The example comes from https://cloud.google.com/bigquery/docs/reference/standard-sql/user-defined-functions and runs perfectly in BigQuery.

However when I upload to composer I get "Function not found: multiplyInputs..." See python script below.

The udf_config field of BigQueryOperator requires a list, so I defined my UDF as a list containing one string - not sure if this is correct as it is clearly not registering as a UDF

Any help would be highly appreciated.

import datetime
from airflow import models
from airflow.contrib.operators import bigquery_operator

yesterday = datetime.datetime.combine(datetime.datetime.today() -             
datetime.timedelta(1),
                                  datetime.datetime.min.time())
default_dag_args = {
                # Setting start date as yesterday starts the DAG 
immediately when it is
                # detected in the Cloud Storage bucket.
                'start_date': yesterday,
                # To email on failure or retry set 'email' arg to your 
email and enable
                # emailing here.
                'email_on_failure': False,
                'email_on_retry': False,
                # If a task fails, retry it once after waiting at least 
5 minutes
                'retries': 1,
                'retry_delay': datetime.timedelta(minutes=5),
                'project_id': 'vital-platform-791'
}

with models.DAG('udf_example',
                schedule_interval=datetime.timedelta(days=1),
                default_args=default_dag_args) as dag:

    table = 'udf_table'

    # flatten fe table
    task_id = table + '_fe'

    udf_config = ["""CREATE TEMPORARY FUNCTION multiplyInputs(x 
                  FLOAT64, y FLOAT64)
                  RETURNS FLOAT64
                  LANGUAGE js AS \"""
                  return x*y;
                  \""";
                  """]

    print udf_config

    query = """WITH numbers AS
              (SELECT 1 AS x, 5 as y
              UNION ALL
              SELECT 2 AS x, 10 as y
              UNION ALL
              SELECT 3 as x, 15 as y)
            SELECT x, y, multiplyInputs(x, y) as product
            FROM numbers"""

    print query

    query = query
    destination_table = 'vital-platform-791.alpha_factors. 
                          {table}_fe'.format(table=table)

    t_fe = bigquery_operator.BigQueryOperator(task_id=task_id,
                                          bql=query,                                         
                     destination_dataset_table=destination_table,
                                          use_legacy_sql=False,                                              
                     write_disposition='WRITE_TRUNCATE',
                                          udf_config=udf_config)
dsesto
  • 7,864
  • 2
  • 33
  • 50

2 Answers2

1

I'm a little confused by the example.
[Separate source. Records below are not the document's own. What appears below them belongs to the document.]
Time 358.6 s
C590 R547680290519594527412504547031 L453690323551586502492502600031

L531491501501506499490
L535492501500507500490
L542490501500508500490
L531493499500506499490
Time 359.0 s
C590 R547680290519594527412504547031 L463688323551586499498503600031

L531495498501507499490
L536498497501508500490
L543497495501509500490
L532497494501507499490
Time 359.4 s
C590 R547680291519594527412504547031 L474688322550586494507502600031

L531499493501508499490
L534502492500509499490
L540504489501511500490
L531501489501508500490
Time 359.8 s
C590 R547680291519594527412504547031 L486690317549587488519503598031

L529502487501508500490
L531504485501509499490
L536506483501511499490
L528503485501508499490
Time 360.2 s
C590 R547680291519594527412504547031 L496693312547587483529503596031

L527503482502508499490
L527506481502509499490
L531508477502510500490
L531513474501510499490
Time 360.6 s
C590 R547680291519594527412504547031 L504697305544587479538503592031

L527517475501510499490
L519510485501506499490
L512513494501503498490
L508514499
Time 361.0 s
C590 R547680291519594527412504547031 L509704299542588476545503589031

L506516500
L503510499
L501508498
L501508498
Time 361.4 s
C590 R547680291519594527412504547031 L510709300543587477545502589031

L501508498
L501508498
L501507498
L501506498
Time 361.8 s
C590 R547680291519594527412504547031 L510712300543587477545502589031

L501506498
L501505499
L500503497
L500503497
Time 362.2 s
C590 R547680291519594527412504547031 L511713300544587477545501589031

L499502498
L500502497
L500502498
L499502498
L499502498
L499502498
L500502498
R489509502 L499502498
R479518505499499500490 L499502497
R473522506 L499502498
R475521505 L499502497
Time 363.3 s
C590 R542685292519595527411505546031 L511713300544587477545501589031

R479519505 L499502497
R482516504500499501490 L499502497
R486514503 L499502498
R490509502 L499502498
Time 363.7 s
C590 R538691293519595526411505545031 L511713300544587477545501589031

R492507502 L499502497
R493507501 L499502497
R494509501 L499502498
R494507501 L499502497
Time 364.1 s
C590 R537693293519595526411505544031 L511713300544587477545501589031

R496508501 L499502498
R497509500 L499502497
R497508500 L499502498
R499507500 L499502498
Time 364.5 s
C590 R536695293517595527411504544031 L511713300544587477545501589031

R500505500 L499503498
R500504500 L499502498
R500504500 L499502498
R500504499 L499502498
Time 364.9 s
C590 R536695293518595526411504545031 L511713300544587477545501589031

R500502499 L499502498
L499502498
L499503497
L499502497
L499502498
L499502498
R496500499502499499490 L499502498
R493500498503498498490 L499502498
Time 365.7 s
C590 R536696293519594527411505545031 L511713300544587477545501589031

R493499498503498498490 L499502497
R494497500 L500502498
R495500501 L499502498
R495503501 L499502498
It looks like you just need to merge the udf_config and query:

query = ""CREATE TEMPORARY FUNCTION multiplyInputs(x 
              FLOAT64, y FLOAT64)
              RETURNS FLOAT64
              LANGUAGE js AS \"""
              return x*y;
              \""";
              WITH numbers AS
          (SELECT 1 AS x, 5 as y
          UNION ALL
          SELECT 2 AS x, 10 as y
          UNION ALL
          SELECT 3 as x, 15 as y)
        SELECT x, y, multiplyInputs(x, y) as product
        FROM numbers;"""
Elliott Brossard
  • 32,095
  • 2
  • 67
  • 99
  • Thanks, this works well. The BigQueryOperator's explicit "udf_config" field mislead me somewhat as I assumed I had to populate it when using UDF's. – Richardt Benade REZCO May 28 '18 at 07:25
  • I think the question is for Standard SQL hence this answer should be accepted instead of Mine. Good work @ElliottBrossard – kaxil May 28 '18 at 12:02
1

Upload your UDF function in Google Cloud Storage and pass that to udf_config param.

For example:

Your UDF function is in gs://test-bucket/testfolder/udf.js

Then in you airflow dag use:

udf_gcs_path = "gs://test-bucket/testfolder/udf.js"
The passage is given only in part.